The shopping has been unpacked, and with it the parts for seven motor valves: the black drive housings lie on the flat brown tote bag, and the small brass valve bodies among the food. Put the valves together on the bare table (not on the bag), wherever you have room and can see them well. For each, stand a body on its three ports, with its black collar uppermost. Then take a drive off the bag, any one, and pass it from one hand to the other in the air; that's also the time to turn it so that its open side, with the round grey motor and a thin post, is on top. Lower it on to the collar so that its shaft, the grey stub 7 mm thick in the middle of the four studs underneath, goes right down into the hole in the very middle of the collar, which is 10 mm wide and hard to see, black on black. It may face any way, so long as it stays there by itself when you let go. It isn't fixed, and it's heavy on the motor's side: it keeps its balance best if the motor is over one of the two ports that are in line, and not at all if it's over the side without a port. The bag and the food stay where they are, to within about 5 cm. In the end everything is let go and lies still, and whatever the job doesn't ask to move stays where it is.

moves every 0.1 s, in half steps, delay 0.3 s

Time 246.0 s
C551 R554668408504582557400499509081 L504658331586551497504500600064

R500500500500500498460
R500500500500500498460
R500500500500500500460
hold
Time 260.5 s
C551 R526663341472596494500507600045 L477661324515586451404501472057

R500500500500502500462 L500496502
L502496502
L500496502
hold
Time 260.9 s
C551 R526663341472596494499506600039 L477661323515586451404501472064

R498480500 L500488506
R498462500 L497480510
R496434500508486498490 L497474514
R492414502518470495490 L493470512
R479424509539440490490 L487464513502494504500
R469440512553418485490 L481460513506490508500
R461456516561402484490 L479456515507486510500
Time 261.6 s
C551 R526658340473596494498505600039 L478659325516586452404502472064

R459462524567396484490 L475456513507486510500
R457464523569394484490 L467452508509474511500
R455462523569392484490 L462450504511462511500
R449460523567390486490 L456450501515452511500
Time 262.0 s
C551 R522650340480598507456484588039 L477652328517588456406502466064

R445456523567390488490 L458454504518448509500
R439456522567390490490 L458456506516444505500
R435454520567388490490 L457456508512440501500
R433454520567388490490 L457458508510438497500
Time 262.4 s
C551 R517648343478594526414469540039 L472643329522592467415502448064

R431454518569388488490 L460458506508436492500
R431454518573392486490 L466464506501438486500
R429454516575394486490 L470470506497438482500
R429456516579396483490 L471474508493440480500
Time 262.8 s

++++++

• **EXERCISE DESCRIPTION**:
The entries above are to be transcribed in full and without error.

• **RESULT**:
The shopping has been unpacked, and with it the parts for seven motor valves: the black drive housings lie on the flat brown tote bag, and the small brass valve bodies among the food. Put the valves together on the bare table (not on the bag), wherever you have room and can see them well. For each, stand a body on its three ports, with its black collar uppermost. Then take a drive off the bag, any one, and pass it from one hand to the other in the air; that's also the time to turn it so that its open side, with the round grey motor and a thin post, is on top. Lower it on to the collar so that its shaft, the grey stub 7 mm thick in the middle of the four studs underneath, goes right down into the hole in the very middle of the collar, which is 10 mm wide and hard to see, black on black. It may face any way, so long as it stays there by itself when you let go. It isn't fixed, and it's heavy on the motor's side: it keeps its balance best if the motor is over one of the two ports that are in line, and not at all if it's over the side without a port. The bag and the food stay where they are, to within about 5 cm. In the end everything is let go and lies still, and whatever the job doesn't ask to move stays where it is.

moves every 0.1 s, in half steps, delay 0.3 s

Time 246.0 s
C551 R554668408504582557400499509081 L504658331586551497504500600064

R500500500500500498460
R500500500500500498460
R500500500500500500460
hold
Time 260.5 s
C551 R526663341472596494500507600045 L477661324515586451404501472057

R500500500500502500462 L500496502
L502496502
L500496502
hold
Time 260.9 s
C551 R526663341472596494499506600039 L477661323515586451404501472064

R498480500 L500488506
R498462500 L497480510
R496434500508486498490 L497474514
R492414502518470495490 L493470512
R479424509539440490490 L487464513502494504500
R469440512553418485490 L481460513506490508500
R461456516561402484490 L479456515507486510500
Time 261.6 s
C551 R526658340473596494498505600039 L478659325516586452404502472064

R459462524567396484490 L475456513507486510500
R457464523569394484490 L467452508509474511500
R455462523569392484490 L462450504511462511500
R449460523567390486490 L456450501515452511500
Time 262.0 s
C551 R522650340480598507456484588039 L477652328517588456406502466064

R445456523567390488490 L458454504518448509500
R439456522567390490490 L458456506516444505500
R435454520567388490490 L457456508512440501500
R433454520567388490490 L457458508510438497500
Time 262.4 s
C551 R517648343478594526414469540039 L472643329522592467415502448064

R431454518569388488490 L460458506508436492500
R431454518573392486490 L466464506501438486500
R429454516575394486490 L470470506497438482500
R429456516579396483490 L471474508493440480500
Time 262.8 s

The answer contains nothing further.